The structure of the NCAA tournament got me to thinking. Wouldn't it
be great if we could set up brackets for our own investments the same
way – start with 64 equities, bonds, mutual funds, commodity futures,
metals, etc. Then let them duke it out against one another to see which
ones emerge as the "Investment Final Four"?
Click here to download a free 5-page report from Elliott Wave
International with even more information on which investment does best
during recessions. The report, excerpted from Bob Prechter's Elliott
Wave Theorist, includes in-depth historical analysis and six eye-opening
tables.
Since most of us have neither the time nor the money to act as our
own version of the NCAA (which might stand for the "National Coordinator
of Asset Allocation"), it's worth knowing that Bob Prechter of Elliott
Wave International has already set his mind to the task. He has
specifically explored which investments do best in times of recession
and which do best during economic expansions. But instead of starting
with a field of 64 investments, he researched the three most popular
investments – gold, the Dow, and Treasury bonds. We can call them the
Treasured Three, rather than the Final Four.
Gold and Recessions
Since economists and even Ben Bernanke, chairman of the Federal
Reserve, now admit that it looks like the U.S. economy has entered a
recession, many people may wonder whether they need to change the mix of
their investments. In particular, as some prices keep going up – notably
for food and gas – the threat of inflation makes people more interested
in gold as an investment, since it's usually seen as a bulwark against
monetary inflation.
It is this conventional wisdom that piqued Prechter's curiosity. He
wanted to find out whether it would hold up to a reality test. As he
writes in The Elliott Wave Theorist, "I have often read, 'Gold
always goes up in recessions and depressions.' Is it true? Should you
own gold because you think the economy is tanking? Whenever we hear some
claim like this, we always do the same thing: We look at the data."

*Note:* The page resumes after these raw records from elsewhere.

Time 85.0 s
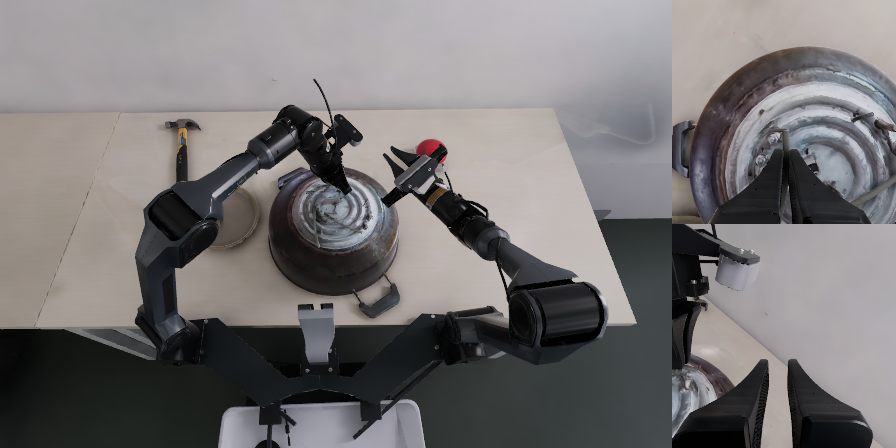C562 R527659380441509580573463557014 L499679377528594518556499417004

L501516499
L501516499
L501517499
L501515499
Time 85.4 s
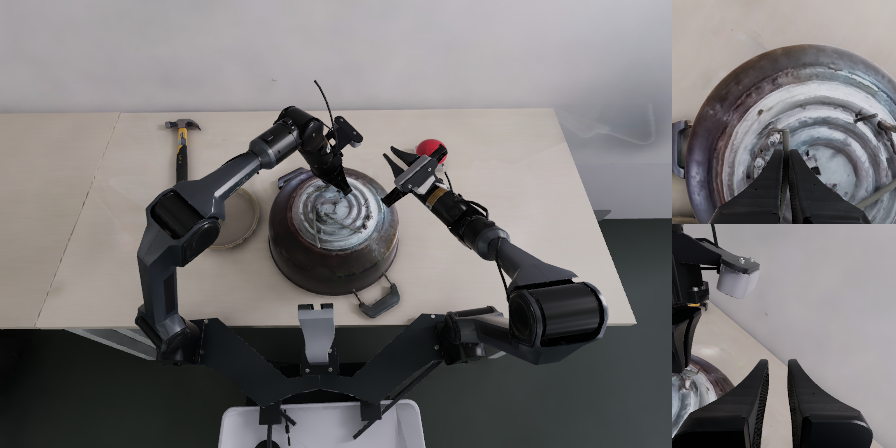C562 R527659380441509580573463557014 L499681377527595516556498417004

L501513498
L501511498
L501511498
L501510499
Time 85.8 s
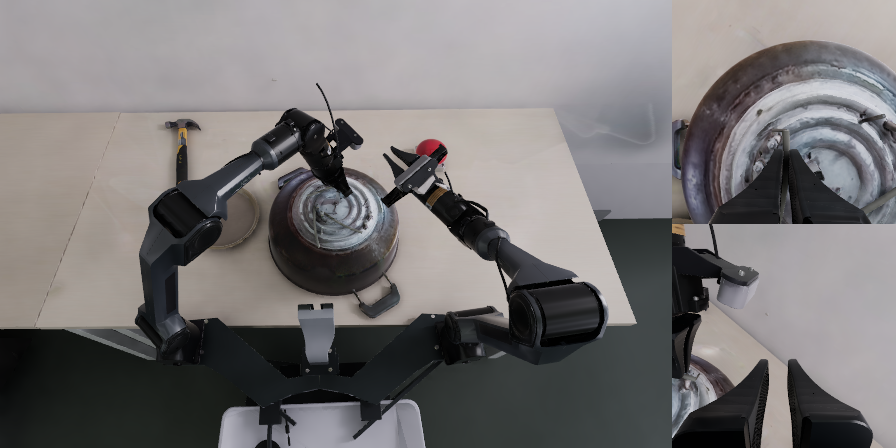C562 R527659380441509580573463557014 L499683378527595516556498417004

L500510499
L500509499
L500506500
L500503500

So he and another Elliott wave analyst ran the numbers, reviewing the
behavior of these three key investments during recessions following
World War II, from February 1945 through November 2001. This is what
they learned:
Gold was not the best investment during recessions in
terms of total return.
The winner of this tournament was actually Treasury Notes, which had
a total return of 9.96%. In contrast, gold had a total return of 8.80%,
and the Dow came in at 6.89%. But that's not all – once they figured in
the transaction costs for each investment (at a 2008 level), gold fell
from second to third place as a worthwhile investment during recessions.

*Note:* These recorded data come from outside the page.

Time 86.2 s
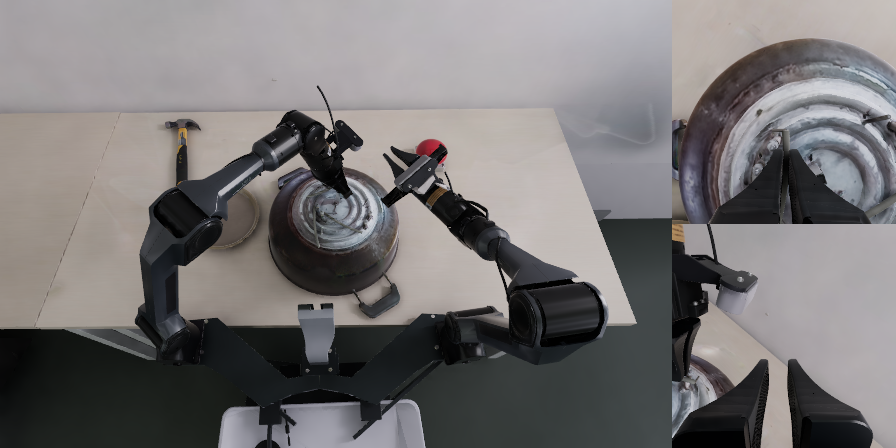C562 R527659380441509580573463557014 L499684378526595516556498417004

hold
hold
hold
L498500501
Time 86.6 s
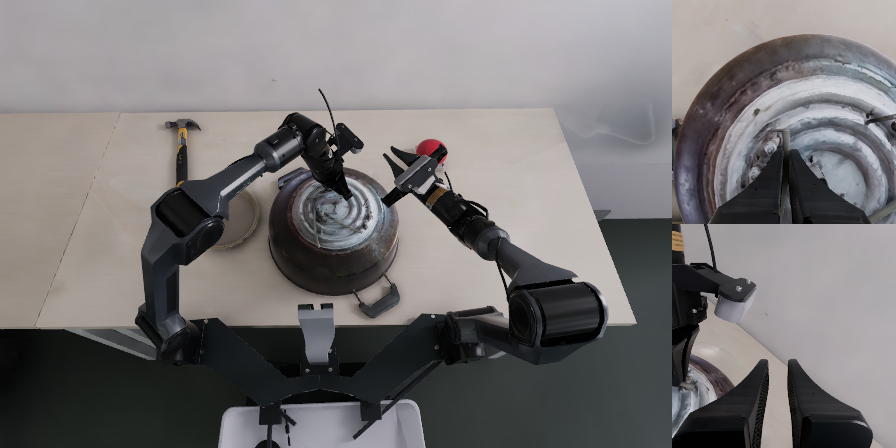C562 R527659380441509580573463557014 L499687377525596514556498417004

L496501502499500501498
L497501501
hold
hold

The total returns with transaction costs came out this way:
| 1. T-Notes
|
9.82% |
| 2. Dow |
6.85% |
| 3. Gold |
4.80% |
This result turns conventional wisdom on its head. It's also worth
being aware of as you invest in 2008. Here's how Prechter sums up the
results:
The Best Investment During Recessions
The most important question, however, is not whether the Dow beat
gold or vice versa but whether making either investment would have
been better than taking no risk at all. Table 3 [see
free report provided by Elliott Wave International] shows that
ten-year Treasury notes beat both gold and the Dow during recessions
since 1945, and they did so far more reliably. T-notes
provided a capital gain in 10 of the 11 recessions, and of course
they provided interest income during all of them. And the
transaction costs are low….
So if you want to make money reliably and safely during
recessions and depression, you should own bonds whose issuers will
remain fully reliable debtors throughout the contraction. Of course,
as Conquer the Crash [Editor's note: Bob Prechter's
best-selling business book] makes abundantly clear, finding such
bonds in this depression, which will be the deepest in 300 years,
will not be easy. Conquer the Crash forecast that in this
depression most bonds will go down and many will go to zero. This
process has already begun. This time around, you have to follow the
suggestions in that book to make your debt investment work. [The
Elliott Wave Theorist, March 2008]
Susan C. Walker writes for
Elliott Wave International, a market forecasting and technical
analysis company. She has been an associate editor with Inc. magazine, a
newspaper writer and editor, an investor relations executive and a
speechwriter for the Federal Reserve Bank of Atlanta. Her columns also
appear regularly on FoxNews.com.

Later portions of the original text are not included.